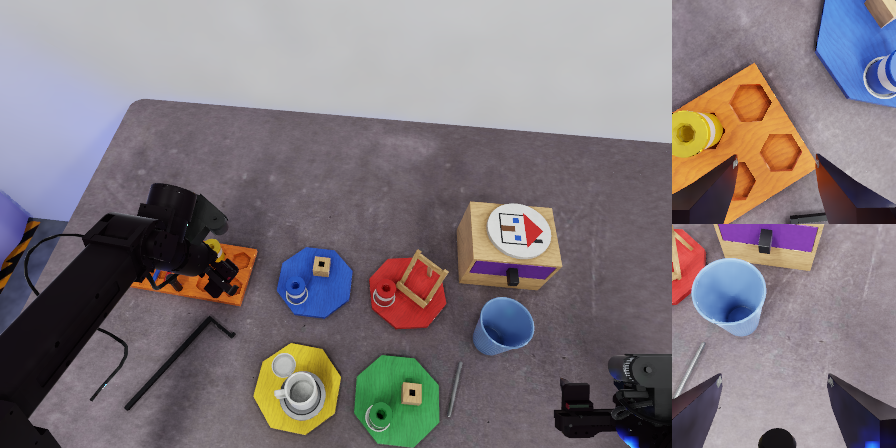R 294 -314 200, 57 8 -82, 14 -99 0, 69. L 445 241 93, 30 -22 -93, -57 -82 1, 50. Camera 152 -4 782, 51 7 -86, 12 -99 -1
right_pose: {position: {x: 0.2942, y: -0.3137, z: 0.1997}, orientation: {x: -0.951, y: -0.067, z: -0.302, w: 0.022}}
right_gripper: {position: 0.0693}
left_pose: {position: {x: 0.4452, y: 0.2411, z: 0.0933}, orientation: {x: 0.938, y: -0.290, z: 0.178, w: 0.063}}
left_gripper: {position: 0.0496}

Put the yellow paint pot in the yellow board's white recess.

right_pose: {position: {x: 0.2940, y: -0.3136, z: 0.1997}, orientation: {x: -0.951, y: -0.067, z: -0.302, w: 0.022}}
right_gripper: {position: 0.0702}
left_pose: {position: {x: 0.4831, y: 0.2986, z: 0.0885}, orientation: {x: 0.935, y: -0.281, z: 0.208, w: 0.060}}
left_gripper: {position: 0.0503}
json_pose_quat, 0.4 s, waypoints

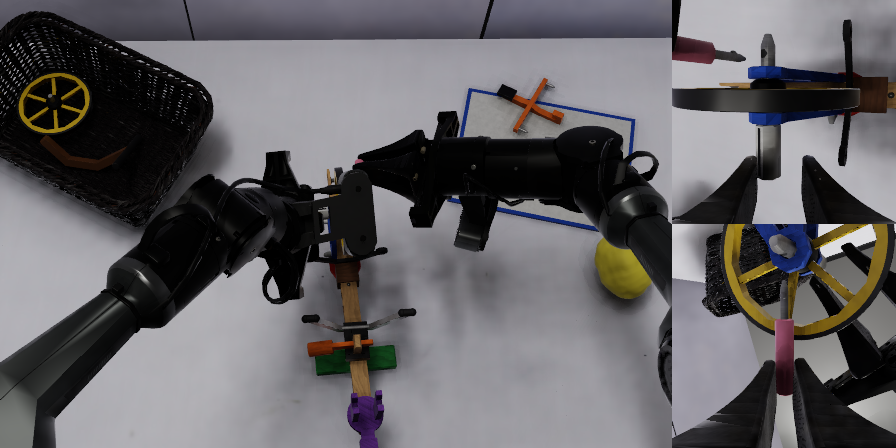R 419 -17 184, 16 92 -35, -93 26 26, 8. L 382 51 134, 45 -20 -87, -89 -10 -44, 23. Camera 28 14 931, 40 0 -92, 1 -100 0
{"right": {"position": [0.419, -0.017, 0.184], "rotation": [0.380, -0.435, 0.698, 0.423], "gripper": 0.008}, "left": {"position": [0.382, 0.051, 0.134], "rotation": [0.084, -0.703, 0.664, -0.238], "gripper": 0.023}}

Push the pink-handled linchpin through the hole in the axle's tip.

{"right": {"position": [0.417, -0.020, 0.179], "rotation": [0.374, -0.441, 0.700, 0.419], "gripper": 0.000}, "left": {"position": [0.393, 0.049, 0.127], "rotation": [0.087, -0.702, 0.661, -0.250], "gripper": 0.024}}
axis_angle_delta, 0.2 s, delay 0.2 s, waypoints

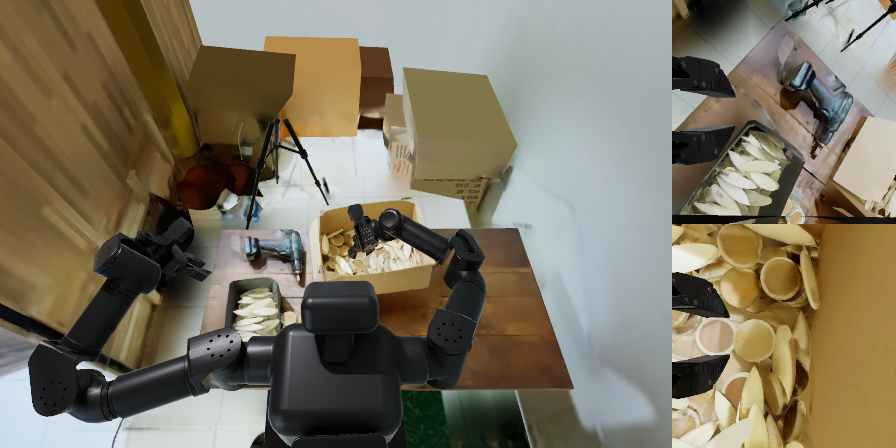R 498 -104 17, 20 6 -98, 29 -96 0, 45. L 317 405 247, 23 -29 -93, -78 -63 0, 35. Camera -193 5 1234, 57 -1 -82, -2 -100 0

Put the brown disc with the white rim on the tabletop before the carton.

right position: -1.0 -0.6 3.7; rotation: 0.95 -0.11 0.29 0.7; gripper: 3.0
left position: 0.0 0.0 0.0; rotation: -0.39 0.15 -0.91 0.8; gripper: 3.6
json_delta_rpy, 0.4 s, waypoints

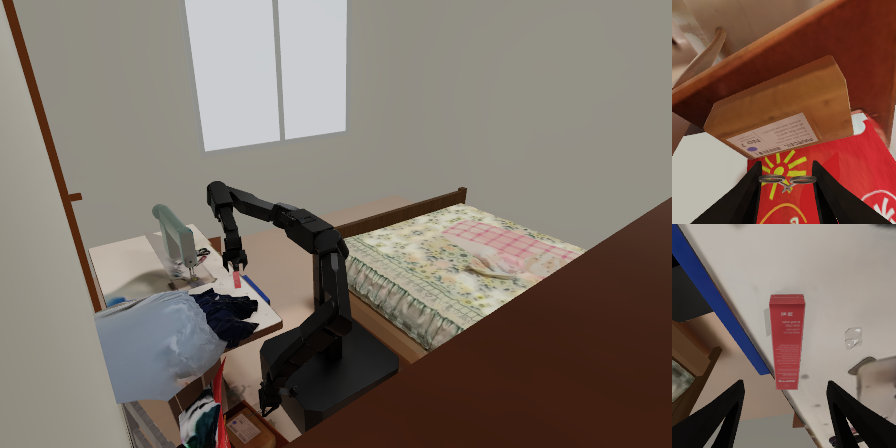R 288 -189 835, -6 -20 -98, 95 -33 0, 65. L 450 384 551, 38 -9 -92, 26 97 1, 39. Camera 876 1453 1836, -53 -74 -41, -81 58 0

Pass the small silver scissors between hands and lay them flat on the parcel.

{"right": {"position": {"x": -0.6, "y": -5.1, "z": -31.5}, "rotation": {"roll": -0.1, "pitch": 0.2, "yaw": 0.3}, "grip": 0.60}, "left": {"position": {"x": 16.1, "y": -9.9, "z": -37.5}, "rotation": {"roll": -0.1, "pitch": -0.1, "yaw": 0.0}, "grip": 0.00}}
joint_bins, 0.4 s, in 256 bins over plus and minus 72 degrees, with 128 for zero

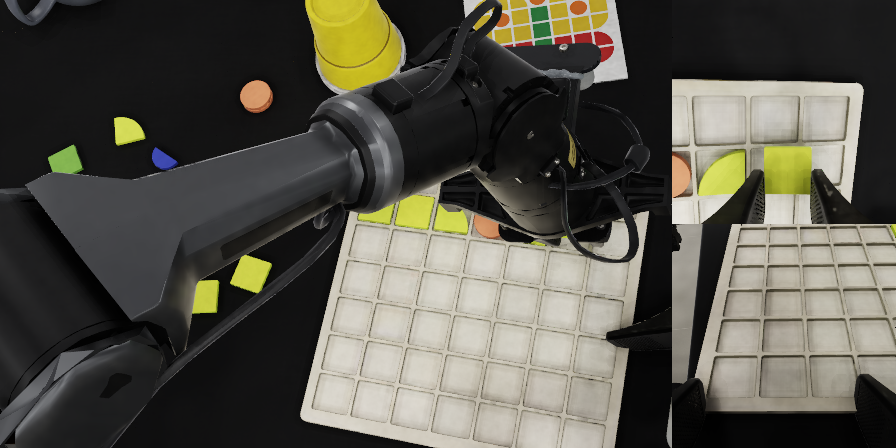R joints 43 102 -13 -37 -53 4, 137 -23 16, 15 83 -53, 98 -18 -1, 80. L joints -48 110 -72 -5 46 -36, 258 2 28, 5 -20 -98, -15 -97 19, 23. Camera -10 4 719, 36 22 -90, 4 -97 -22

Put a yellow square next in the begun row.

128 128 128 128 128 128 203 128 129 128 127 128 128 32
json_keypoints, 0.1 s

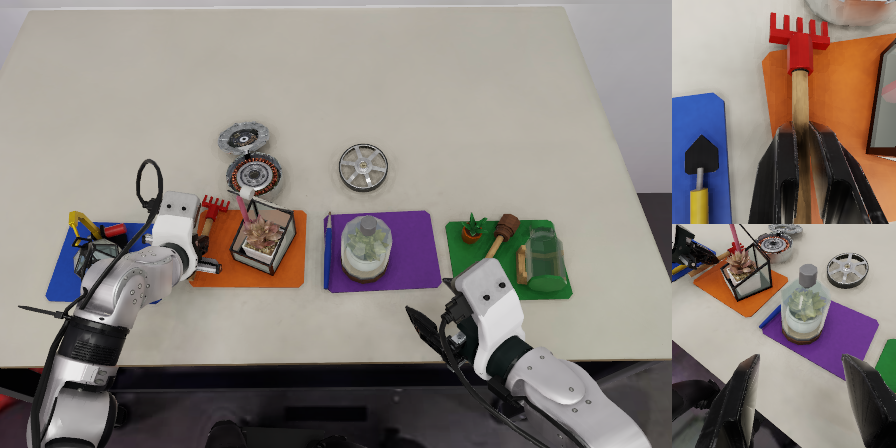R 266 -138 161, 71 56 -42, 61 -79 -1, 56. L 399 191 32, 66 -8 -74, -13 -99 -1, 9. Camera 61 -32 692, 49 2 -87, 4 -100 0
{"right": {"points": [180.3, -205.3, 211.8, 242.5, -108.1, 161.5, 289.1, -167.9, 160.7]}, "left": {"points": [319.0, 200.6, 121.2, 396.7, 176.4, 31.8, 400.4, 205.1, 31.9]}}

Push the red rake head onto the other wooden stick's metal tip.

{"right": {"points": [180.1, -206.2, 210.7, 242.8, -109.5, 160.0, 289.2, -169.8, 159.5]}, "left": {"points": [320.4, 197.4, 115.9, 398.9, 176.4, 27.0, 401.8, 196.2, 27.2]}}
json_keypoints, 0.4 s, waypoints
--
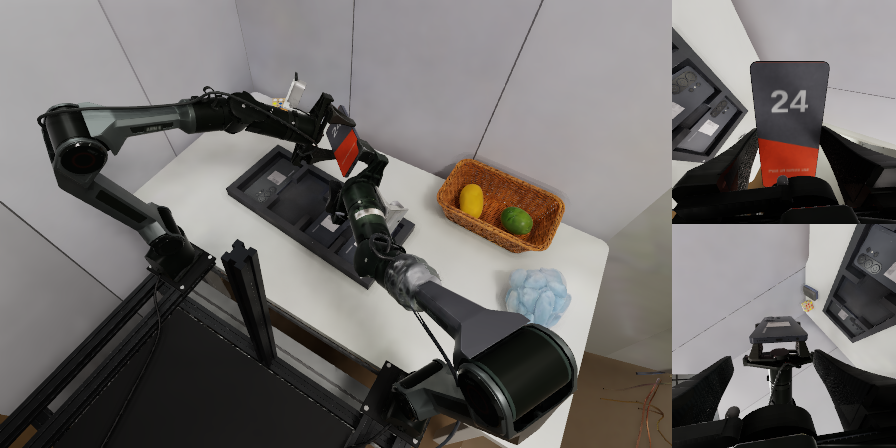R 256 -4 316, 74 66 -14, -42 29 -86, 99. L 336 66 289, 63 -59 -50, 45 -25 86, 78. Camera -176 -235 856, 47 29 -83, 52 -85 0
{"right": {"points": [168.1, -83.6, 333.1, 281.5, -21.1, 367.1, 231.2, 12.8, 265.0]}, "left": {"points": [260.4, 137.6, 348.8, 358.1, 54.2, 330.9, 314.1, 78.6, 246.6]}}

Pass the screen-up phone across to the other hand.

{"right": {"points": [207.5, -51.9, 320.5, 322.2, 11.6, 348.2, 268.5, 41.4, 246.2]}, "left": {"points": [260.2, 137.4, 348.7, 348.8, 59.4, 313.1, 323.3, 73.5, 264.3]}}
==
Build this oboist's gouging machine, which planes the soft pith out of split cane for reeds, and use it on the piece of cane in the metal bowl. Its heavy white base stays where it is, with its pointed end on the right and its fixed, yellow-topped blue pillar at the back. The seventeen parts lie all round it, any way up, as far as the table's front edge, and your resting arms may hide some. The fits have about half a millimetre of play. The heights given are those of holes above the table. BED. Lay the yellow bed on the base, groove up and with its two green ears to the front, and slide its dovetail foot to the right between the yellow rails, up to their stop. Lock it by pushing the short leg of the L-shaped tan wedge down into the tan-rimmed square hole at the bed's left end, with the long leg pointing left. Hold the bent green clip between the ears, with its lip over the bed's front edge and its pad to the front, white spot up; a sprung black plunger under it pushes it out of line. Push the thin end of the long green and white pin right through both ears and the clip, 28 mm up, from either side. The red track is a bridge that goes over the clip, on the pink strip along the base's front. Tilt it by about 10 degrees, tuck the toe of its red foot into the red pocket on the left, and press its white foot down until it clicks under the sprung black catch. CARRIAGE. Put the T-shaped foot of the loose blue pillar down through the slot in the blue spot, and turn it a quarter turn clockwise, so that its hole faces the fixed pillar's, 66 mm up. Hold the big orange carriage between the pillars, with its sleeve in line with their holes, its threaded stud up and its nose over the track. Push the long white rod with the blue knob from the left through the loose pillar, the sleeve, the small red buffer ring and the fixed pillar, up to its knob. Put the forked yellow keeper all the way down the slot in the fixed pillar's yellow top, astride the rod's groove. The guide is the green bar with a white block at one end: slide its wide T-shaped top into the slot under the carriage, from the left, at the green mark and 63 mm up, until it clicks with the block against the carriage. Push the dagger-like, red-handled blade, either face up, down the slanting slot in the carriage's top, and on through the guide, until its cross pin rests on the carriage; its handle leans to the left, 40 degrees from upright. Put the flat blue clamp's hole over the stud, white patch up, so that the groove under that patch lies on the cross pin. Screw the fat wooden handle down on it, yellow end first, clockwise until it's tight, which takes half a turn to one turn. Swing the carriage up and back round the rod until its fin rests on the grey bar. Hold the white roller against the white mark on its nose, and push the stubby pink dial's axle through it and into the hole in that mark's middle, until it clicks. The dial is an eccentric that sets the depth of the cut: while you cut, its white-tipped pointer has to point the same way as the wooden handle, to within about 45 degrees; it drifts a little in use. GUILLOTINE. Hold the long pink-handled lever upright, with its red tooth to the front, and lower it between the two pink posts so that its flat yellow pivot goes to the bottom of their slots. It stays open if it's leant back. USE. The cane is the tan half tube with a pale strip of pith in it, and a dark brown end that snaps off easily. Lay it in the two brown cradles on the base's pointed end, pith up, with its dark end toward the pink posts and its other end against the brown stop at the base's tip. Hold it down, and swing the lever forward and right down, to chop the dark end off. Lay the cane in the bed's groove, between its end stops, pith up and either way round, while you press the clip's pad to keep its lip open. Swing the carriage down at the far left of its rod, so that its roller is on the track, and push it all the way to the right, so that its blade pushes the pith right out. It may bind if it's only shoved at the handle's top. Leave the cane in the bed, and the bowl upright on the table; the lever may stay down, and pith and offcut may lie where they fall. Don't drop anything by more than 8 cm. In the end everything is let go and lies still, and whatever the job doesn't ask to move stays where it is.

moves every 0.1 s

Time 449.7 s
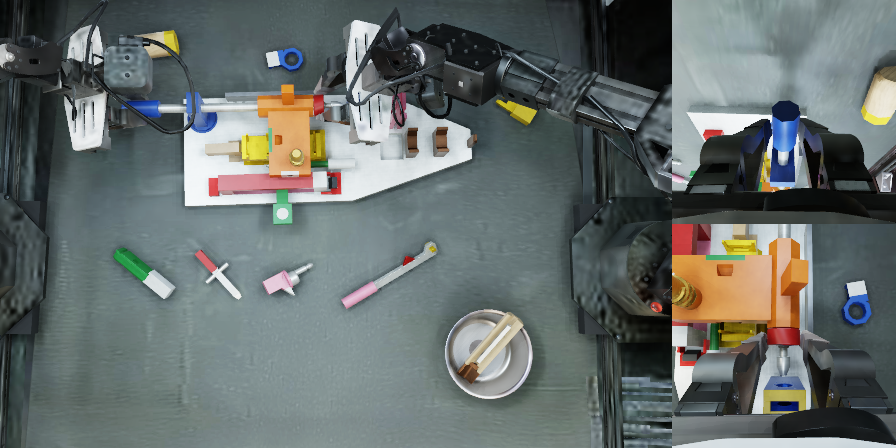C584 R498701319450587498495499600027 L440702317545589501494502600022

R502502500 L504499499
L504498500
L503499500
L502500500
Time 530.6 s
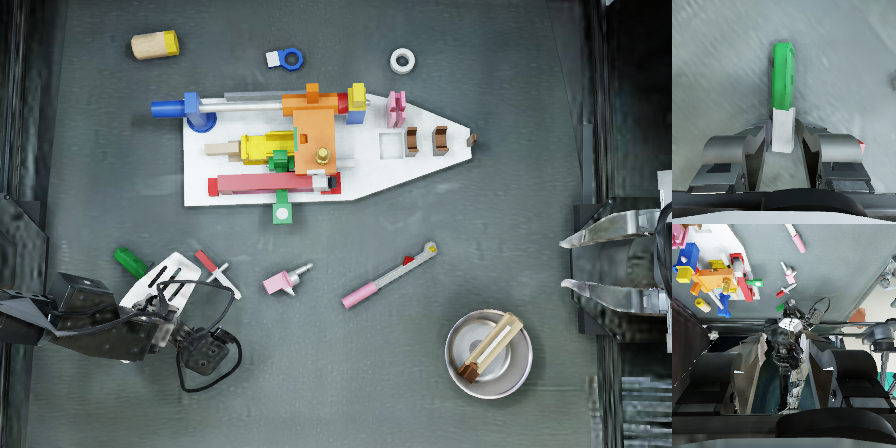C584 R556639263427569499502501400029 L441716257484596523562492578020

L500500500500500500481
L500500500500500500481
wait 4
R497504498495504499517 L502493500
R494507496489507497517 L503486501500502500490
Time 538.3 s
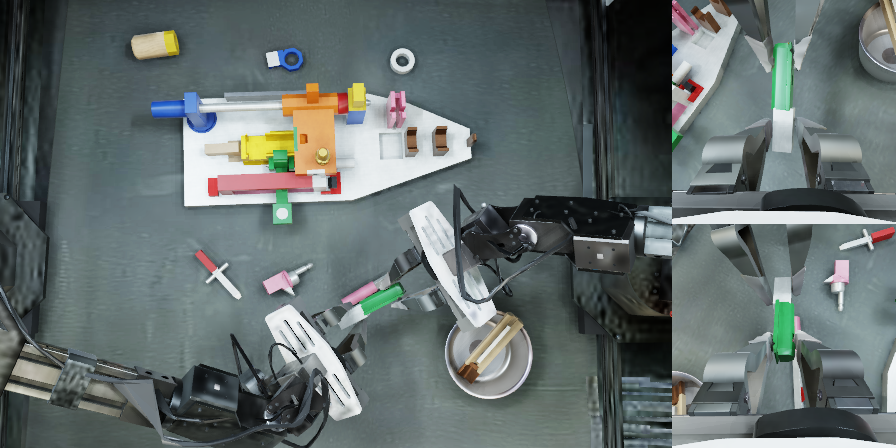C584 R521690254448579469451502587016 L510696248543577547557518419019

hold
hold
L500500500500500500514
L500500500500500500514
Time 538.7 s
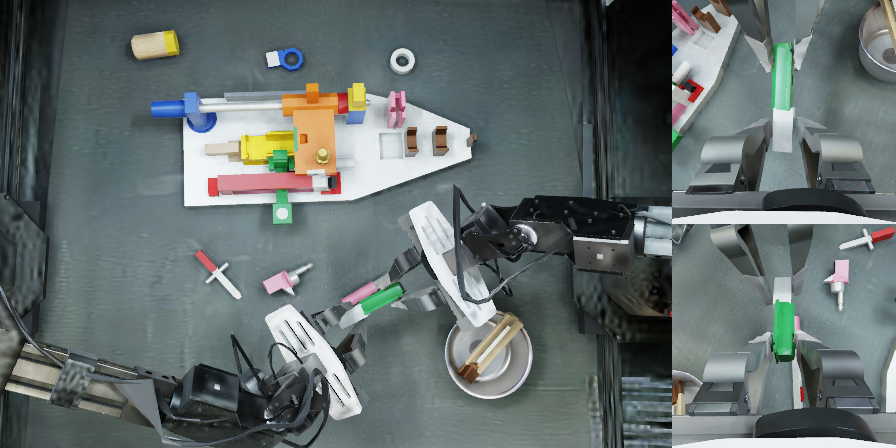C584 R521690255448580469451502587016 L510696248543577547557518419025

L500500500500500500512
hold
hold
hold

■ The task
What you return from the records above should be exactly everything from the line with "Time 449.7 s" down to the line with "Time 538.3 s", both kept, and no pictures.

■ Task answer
Time 449.7 s
C584 R498701319450587498495499600027 L440702317545589501494502600022

R502502500 L504499499
L504498500
L503499500
L502500500
Time 530.6 s
C584 R556639263427569499502501400029 L441716257484596523562492578020

L500500500500500500481
L500500500500500500481
wait 4
R497504498495504499517 L502493500
R494507496489507497517 L503486501500502500490
Time 538.3 s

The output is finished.